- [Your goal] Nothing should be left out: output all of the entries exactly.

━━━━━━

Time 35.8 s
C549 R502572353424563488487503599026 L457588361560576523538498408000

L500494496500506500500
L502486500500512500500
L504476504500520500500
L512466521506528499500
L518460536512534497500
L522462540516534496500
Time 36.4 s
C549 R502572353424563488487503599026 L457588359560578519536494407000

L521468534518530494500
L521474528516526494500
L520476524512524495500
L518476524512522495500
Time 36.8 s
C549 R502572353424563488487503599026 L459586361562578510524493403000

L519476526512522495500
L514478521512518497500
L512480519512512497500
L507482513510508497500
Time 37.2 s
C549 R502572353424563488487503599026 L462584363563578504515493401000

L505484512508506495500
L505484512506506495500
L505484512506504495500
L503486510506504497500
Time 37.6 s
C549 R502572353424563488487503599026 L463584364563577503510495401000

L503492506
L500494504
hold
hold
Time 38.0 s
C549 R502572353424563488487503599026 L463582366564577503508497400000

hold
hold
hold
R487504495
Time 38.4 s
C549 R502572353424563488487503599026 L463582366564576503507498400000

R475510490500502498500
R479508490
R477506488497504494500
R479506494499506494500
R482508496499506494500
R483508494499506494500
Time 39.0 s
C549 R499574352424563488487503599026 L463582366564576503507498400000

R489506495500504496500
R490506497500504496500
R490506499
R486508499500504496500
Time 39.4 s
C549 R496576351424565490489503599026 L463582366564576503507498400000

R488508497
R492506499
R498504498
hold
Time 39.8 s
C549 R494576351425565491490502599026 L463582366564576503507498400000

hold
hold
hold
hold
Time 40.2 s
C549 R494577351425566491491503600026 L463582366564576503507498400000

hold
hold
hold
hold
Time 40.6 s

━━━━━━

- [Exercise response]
Time 35.8 s
C549 R502572353424563488487503599026 L457588361560576523538498408000

L500494496500506500500
L502486500500512500500
L504476504500520500500
L512466521506528499500
L518460536512534497500
L522462540516534496500
Time 36.4 s
C549 R502572353424563488487503599026 L457588359560578519536494407000

L521468534518530494500
L521474528516526494500
L520476524512524495500
L518476524512522495500
Time 36.8 s
C549 R502572353424563488487503599026 L459586361562578510524493403000

L519476526512522495500
L514478521512518497500
L512480519512512497500
L507482513510508497500
Time 37.2 s
C549 R502572353424563488487503599026 L462584363563578504515493401000

L505484512508506495500
L505484512506506495500
L505484512506504495500
L503486510506504497500
Time 37.6 s
C549 R502572353424563488487503599026 L463584364563577503510495401000

L503492506
L500494504
hold
hold
Time 38.0 s
C549 R502572353424563488487503599026 L463582366564577503508497400000

hold
hold
hold
R487504495
Time 38.4 s
C549 R502572353424563488487503599026 L463582366564576503507498400000

R475510490500502498500
R479508490
R477506488497504494500
R479506494499506494500
R482508496499506494500
R483508494499506494500
Time 39.0 s
C549 R499574352424563488487503599026 L463582366564576503507498400000

R489506495500504496500
R490506497500504496500
R490506499
R486508499500504496500
Time 39.4 s
C549 R496576351424565490489503599026 L463582366564576503507498400000

R488508497
R492506499
R498504498
hold
Time 39.8 s
C549 R494576351425565491490502599026 L463582366564576503507498400000

hold
hold
hold
hold
Time 40.2 s
C549 R494577351425566491491503600026 L463582366564576503507498400000

hold
hold
hold
hold
Time 40.6 s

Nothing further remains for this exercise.